Nonlocality of Mean Scalar Transport in Two-Dimensional Rayleigh-Taylor Instability Using the Macroscopic Forcing Method
Dana Lynn O.-L. Lavacot (1, 2), Jessie Liu (1), Hannah Williams (1, and 2), Brandon E. Morgan (2), Ali Mani (1) ((1) Stanford University, (2), Lawrence Livermore National Laboratory)

TL;DR
This paper investigates the nonlocal effects in mean scalar transport within 2D Rayleigh-Taylor Instability using the Macroscopic Forcing Method, revealing that higher-order moments are essential for accurate modeling.
Contribution
It introduces a novel approach to quantify nonlocality in RTI scalar transport by measuring higher-order moments of the eddy diffusivity kernel with MFM.
Findings
Purely local eddy diffusivity models are inadequate for RTI.
Higher-order moments significantly improve model accuracy.
Implicit operator models outperform explicit Kramers-Moyal expansions.
Abstract
The importance of nonlocality of mean scalar transport in 2D Rayleigh-Taylor Instability (RTI) is investigated.

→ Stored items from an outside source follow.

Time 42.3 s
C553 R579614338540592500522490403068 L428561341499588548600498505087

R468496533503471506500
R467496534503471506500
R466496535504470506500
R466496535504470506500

The Macroscopic Forcing Method (MFM) is utilized to measure spatio-temporal moments of the eddy diffusivity kernel representing passive scalar transport in the ensemble averaged fields. Presented in this work are several studies assessing the importance of the higher-order moments of the eddy diffusivity, which contain information about nonlocality, in models for RTI. First, it is demonstrated through a comparison of leading-order models that a purely local eddy diffusivity is insufficient in capturing the mean field evolution of the mass fraction in RTI. Therefore, higher-order moments of the eddy diffusivity operator are not negligible. Models are then constructed by utilizing the measured higher-order moments. It is demonstrated that an explicit operator based on the…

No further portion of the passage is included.